Signicat is listed as a sub-processor; see Sub-processors for details, including a separate note on the data-verification lookup flow that is distinct from authentication.
Session management
After successful authentication, Breeze issues a pair of tokens:
- A short-lived access token (JWT) that is presented on every API request.
- A longer-lived refresh token that is used to obtain a new access token without re-authenticating.
The refresh-token lifetime is tied to the strength of the original authentication.
The access token is short-lived (15 minutes); when it expires, the client exchanges the refresh token for a new one. The access token's hash is verified on every request and is also stored in the platform's token cache, which provides:
- Server-side revocation — logging out, changing the password, or administrative session termination removes the token from the cache, immediately invalidating it even before its natural expiry.
- Integrity verification — the per-request hash check defends against forged tokens even if the JWT signing key were leaked.

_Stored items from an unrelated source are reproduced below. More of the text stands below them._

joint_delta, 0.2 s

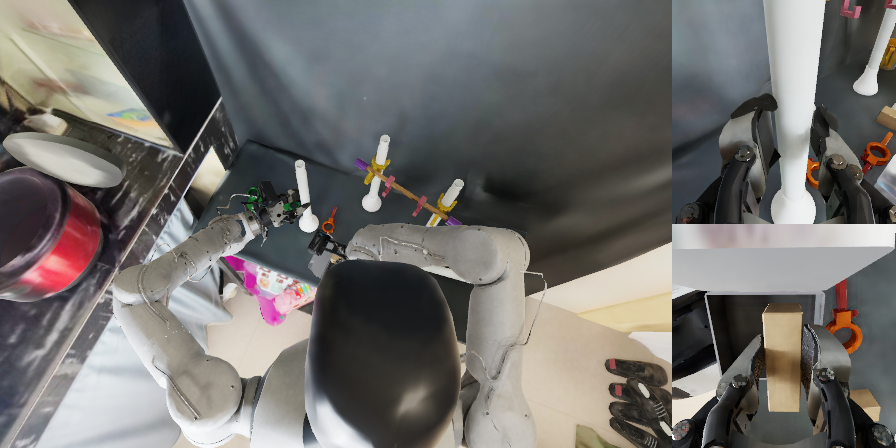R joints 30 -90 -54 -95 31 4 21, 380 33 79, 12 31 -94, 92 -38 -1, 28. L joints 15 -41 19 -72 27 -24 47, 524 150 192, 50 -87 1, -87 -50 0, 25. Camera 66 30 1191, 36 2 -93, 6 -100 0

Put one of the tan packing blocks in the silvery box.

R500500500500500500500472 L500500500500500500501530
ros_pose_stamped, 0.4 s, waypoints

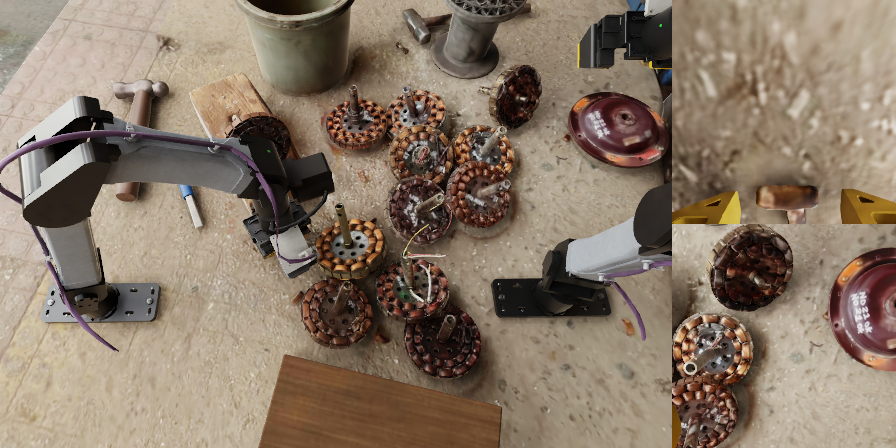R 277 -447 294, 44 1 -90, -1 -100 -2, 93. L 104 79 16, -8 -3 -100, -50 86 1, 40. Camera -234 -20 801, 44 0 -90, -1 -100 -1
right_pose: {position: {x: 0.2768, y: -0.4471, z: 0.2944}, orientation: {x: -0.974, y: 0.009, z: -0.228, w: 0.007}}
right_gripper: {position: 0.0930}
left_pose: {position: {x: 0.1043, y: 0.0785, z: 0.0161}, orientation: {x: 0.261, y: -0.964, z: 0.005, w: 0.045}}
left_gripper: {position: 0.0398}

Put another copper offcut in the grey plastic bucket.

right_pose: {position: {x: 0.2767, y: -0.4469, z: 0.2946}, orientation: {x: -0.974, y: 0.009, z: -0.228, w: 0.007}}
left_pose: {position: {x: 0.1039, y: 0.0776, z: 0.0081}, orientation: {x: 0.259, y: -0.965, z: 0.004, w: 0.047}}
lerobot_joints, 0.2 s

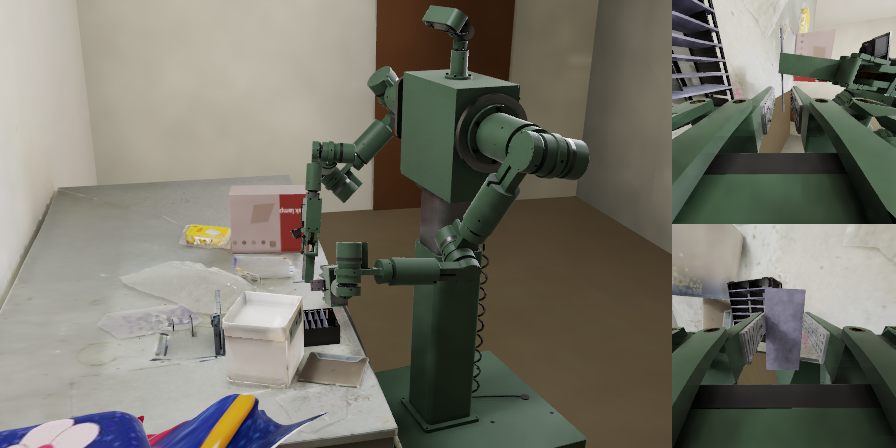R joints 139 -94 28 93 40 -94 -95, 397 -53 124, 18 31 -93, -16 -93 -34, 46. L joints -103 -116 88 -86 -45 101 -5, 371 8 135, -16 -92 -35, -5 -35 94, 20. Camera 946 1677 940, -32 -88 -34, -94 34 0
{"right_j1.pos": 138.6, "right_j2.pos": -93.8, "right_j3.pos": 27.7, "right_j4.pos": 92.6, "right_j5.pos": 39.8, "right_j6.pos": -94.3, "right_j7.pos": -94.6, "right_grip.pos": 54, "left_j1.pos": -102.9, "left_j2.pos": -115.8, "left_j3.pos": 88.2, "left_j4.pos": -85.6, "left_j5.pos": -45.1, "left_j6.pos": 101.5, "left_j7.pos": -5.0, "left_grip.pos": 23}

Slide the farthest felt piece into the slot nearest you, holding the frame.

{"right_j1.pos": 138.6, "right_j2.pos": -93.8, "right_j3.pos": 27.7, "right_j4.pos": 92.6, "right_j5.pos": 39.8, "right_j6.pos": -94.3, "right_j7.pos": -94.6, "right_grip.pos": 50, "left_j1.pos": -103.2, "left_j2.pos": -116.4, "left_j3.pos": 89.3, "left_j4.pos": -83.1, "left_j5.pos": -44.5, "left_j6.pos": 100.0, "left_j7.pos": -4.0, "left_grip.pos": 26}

OAuth 2.0 for machine-to-machine integrations
For server-to-server integrations, Breeze exposes an OAuth 2.0 client-credentials token endpoint. An OAuth client is created against an existing Breeze user account; the access token issued to that client inherits the same role-based authorization as the user it was created from. What an integration is permitted to do via the API therefore matches exactly what the originating user is permitted to do via the UI, and is governed by the same role-based access control described below.
OAuth clients are tenant-bound: a token can only access data belonging to the tenant of the user it was created from. The token endpoint is rate-limited per client.

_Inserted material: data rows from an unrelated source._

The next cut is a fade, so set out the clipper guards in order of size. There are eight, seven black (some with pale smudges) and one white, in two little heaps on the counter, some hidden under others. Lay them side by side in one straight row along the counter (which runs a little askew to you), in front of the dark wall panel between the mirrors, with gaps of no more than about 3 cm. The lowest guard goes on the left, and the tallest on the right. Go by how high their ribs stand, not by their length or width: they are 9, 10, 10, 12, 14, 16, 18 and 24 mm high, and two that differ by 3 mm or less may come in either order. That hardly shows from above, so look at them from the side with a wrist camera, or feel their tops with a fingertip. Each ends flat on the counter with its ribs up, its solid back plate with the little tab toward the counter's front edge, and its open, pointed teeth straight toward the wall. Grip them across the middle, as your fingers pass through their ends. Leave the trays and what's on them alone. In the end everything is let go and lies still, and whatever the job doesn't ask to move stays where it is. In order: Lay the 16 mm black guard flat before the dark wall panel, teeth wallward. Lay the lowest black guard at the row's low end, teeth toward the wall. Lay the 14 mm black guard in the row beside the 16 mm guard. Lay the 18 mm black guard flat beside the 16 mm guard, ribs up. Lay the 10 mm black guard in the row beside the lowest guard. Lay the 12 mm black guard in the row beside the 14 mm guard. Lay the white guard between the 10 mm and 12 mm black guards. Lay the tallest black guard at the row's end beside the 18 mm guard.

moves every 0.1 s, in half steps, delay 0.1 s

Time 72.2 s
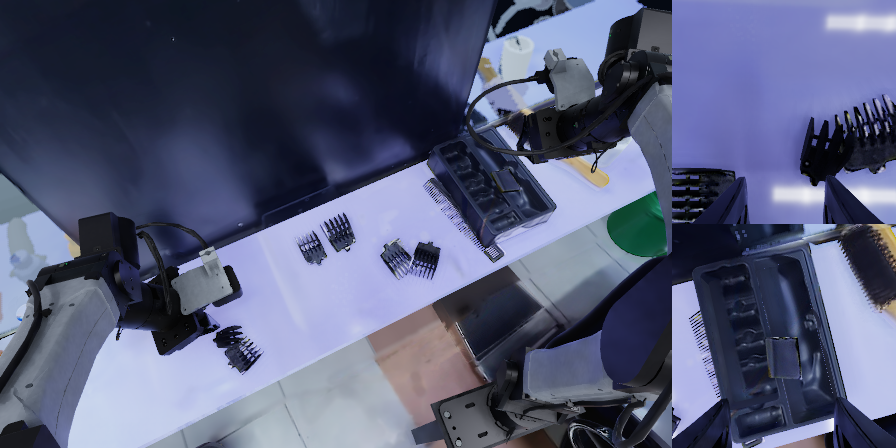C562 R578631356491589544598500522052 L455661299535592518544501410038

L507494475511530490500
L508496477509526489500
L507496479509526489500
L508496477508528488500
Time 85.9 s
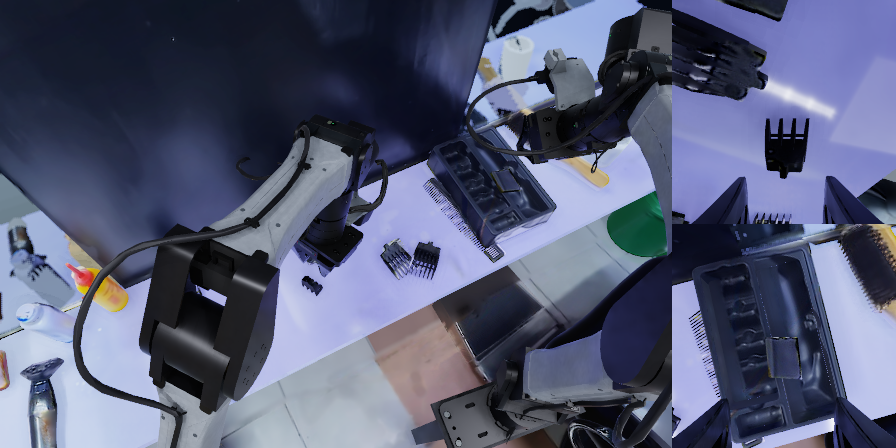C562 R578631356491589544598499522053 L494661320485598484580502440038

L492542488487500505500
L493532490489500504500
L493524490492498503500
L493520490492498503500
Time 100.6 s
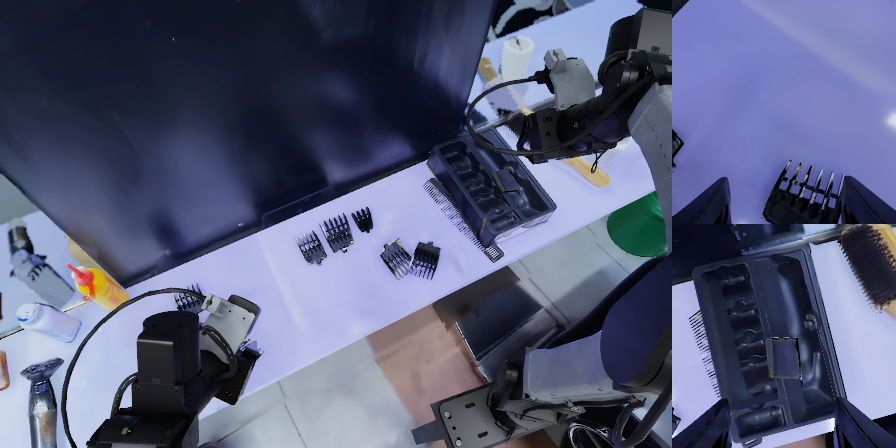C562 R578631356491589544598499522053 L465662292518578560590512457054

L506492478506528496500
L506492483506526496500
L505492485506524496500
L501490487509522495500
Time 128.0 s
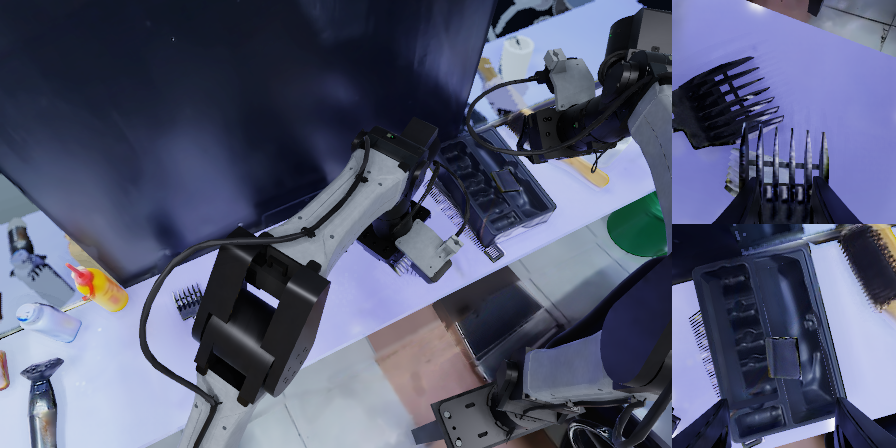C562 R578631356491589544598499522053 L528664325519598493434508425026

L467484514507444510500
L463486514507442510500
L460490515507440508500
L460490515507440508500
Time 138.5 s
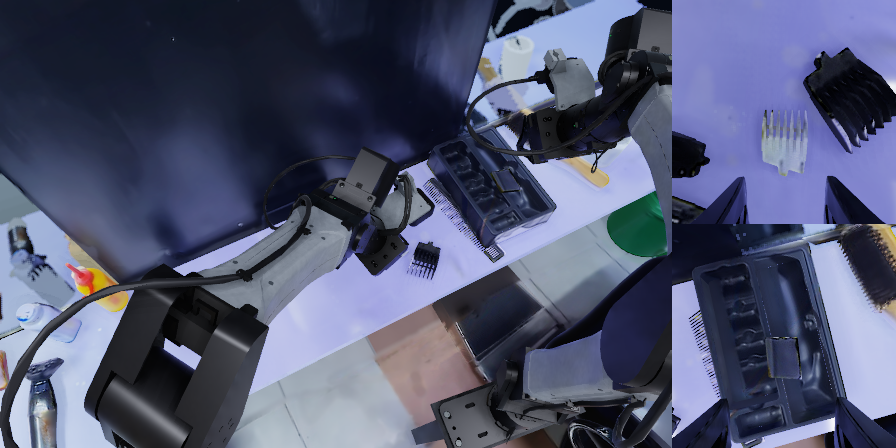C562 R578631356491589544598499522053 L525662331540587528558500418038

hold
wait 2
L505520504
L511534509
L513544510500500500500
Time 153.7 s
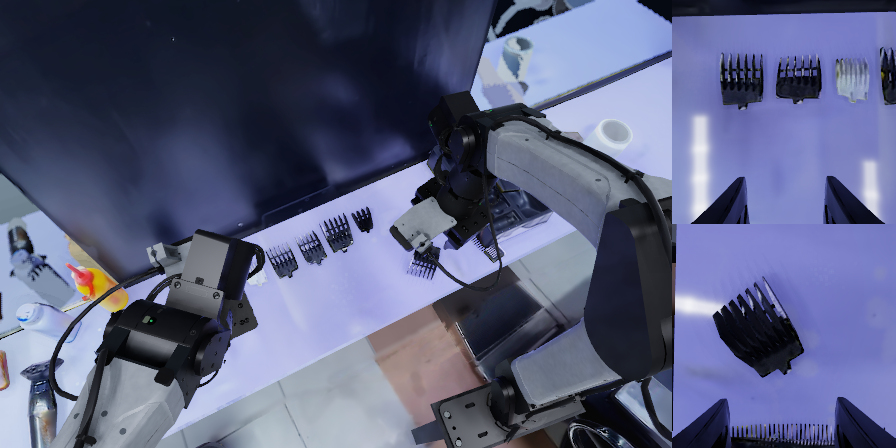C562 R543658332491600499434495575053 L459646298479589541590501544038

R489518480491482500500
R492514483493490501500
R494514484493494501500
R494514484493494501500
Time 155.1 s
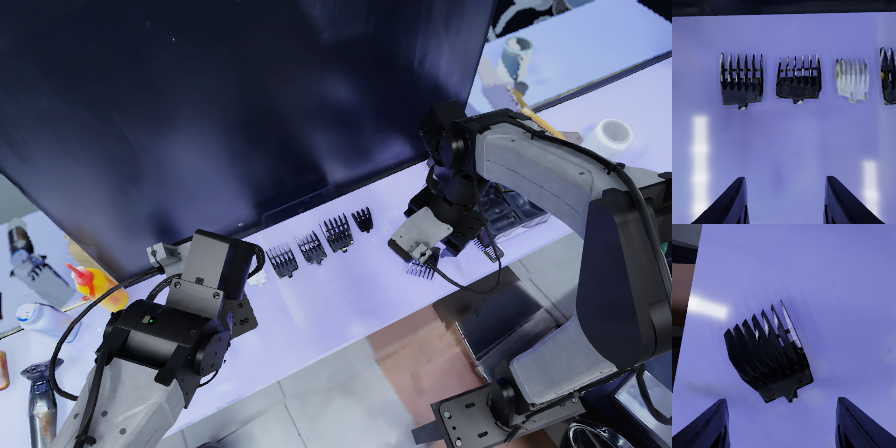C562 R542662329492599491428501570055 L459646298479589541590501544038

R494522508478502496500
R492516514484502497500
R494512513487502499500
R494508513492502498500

Role-based access control (RBAC)
Within a tenant, users are assigned roles. Breeze supports two complementary categories:
- General roles — hierarchical levels of platform access (for example Standard User, Tenant Administrator, Domain Administrator, System Administrator). A user's general role determines the broad scope of what they can see and do.
- Task roles — granular, capability-based roles that grant permission to perform specific operations (for example managing credentials, managing users, or configuring templates). Task roles extend the permissions granted by the general role for particular workflows.
For the customer-facing description of each role and its capabilities, see User Administration › Roles and Permissions.
Every API mutation runs through a centralized authorization guard that:
- Validates the user's authentication.
- Checks that the user belongs to the tenant whose data is being accessed.
- Verifies that the user holds a role with sufficient permissions for the requested operation.
This guard is applied uniformly across the GraphQL API; resolvers cannot bypass it.
Multi-tenant isolation
Tenant isolation is enforced at the API layer: the requested tenant ID is filtered into every database query at the resolver, so a user authenticated to tenant A cannot retrieve, mutate, or even reference data belonging to tenant B. Tenant membership is verified on every request, not only at login.
Rate limiting on authentication endpoints
To mitigate brute-force and credential-stuffing attacks, the authentication endpoints (/api/login, /api/activate, /oauth/token) are rate-limited per source, enforced consistently across all backend instances. Suspicious request patterns (known bot user-agents, unusual headers) trigger additional restrictions. Specific thresholds are available under NDA on request through your account contact.